My emphasis right now is improving myself. I am meditating a lot, trying to spark my intuition. I am studying Word, Excel, and Access. Part of that is because I know that when I start working, I will have zero energy to essentially do homework while taking care of Barry. When I do find volunteer work or paying work, everything could change quickly.

On the surface, absolutely nothing is changing. The lack of change has made me wonder if I was a serial killer in a previous life. To feel this stuck for so long is not even real sometimes. The lack of change is what makes me wonder if I am cursed or if there is some bizarre lesson I need to learn. I never thought it would this hard to find volunteer work.

What I know is that when change seems sudden, it only generally seems so to the people not paying attention. The surface has collapsed, but often those “in the know” have been watching the process for years. I’m not saying there are never surprises, but most shocking things happen after long years of something consistently not being addressed. That’s my opinion. Remember Columbine? Klebold and Harris had been picked on for years. You never know what state of mind someone is in when when you speak to them.

I truly feel that part of my purpose in life is to help midwife (or hospice) people and organizations through change. I see hospice workers as midwives to the other side. I feel like I have been preparing for this my whole life. Every ending is a beginning. Imagine if everyone ever alive was still alive and no one had ever died. No cemeteries. Talk about the family reunions from hell! Eight-hundred-year-old relatives telling you about when they helped build that Gothic cathedral in France.
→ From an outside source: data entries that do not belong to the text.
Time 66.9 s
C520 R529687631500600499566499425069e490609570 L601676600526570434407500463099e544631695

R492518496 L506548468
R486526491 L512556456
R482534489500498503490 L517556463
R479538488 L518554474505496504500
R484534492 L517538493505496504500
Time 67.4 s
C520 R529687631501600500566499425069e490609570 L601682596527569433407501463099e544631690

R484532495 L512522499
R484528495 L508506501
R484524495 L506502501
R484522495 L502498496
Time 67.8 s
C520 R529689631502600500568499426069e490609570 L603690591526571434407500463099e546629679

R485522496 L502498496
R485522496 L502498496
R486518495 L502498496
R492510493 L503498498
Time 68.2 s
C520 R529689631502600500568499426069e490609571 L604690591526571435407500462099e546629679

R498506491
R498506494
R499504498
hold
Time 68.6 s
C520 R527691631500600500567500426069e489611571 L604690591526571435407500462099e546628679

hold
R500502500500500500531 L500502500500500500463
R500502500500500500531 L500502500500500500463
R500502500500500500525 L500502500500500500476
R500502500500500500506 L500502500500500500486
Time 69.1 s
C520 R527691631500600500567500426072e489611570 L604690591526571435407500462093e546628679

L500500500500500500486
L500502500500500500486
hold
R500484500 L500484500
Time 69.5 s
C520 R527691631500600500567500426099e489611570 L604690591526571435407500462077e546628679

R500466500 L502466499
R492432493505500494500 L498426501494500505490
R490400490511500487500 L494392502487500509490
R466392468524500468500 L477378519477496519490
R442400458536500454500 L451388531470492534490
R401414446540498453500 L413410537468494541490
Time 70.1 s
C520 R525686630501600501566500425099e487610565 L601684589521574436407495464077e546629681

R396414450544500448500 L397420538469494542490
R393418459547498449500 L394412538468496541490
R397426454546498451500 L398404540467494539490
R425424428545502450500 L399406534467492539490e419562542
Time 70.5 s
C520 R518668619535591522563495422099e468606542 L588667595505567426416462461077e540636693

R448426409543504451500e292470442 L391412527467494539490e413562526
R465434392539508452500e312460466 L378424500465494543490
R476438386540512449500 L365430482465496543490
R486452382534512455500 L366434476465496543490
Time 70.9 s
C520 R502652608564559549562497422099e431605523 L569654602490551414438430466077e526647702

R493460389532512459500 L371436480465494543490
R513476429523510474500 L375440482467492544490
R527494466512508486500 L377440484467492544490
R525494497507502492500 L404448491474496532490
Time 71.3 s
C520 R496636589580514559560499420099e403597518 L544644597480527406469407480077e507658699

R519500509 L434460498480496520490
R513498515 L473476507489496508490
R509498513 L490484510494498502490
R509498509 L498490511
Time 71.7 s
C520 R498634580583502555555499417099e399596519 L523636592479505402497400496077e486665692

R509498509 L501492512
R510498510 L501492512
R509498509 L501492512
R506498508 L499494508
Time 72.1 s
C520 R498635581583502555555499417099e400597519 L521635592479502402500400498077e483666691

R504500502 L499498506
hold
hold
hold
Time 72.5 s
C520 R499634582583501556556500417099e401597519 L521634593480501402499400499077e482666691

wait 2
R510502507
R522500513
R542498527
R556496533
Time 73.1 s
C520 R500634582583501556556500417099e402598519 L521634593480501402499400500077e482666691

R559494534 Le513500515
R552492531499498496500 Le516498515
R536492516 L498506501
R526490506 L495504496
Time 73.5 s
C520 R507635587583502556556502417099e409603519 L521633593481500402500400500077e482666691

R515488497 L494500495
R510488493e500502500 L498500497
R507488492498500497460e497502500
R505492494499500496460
I want to understand more about “manifestation” because I have never been able to get things from my mind to successfully give me what I need. I feel like I make all the right effort…to no avail.  I have not mastered getting things from the invisible realm to real life.

Change is reality. I’m trying to take responsibility for the things I can. Impermanence is one of the Buddhist three marks of reality, along with no-self and suffering. It is the bedrock I am building my life upon.